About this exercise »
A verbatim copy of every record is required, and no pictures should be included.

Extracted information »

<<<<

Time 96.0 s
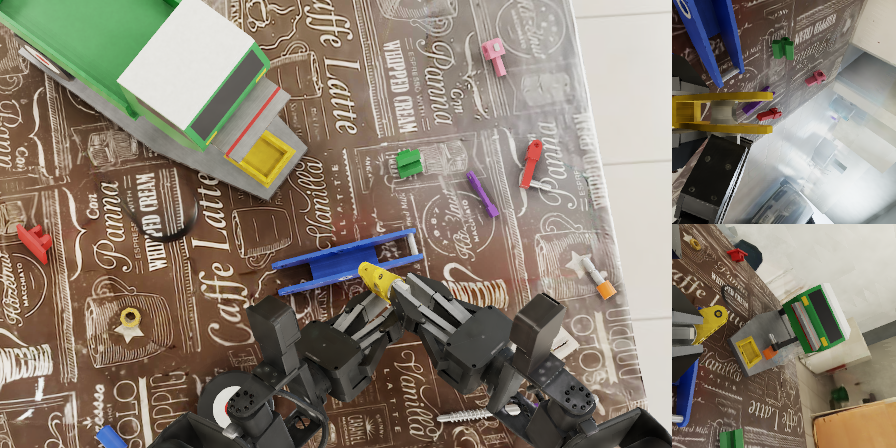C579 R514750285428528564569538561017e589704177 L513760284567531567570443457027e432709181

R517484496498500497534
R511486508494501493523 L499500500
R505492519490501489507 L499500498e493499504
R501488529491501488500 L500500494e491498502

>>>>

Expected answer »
Time 96.0 s
C579 R514750285428528564569538561017e589704177 L513760284567531567570443457027e432709181

R517484496498500497534
R511486508494501493523 L499500500
R505492519490501489507 L499500498e493499504
R501488529491501488500 L500500494e491498502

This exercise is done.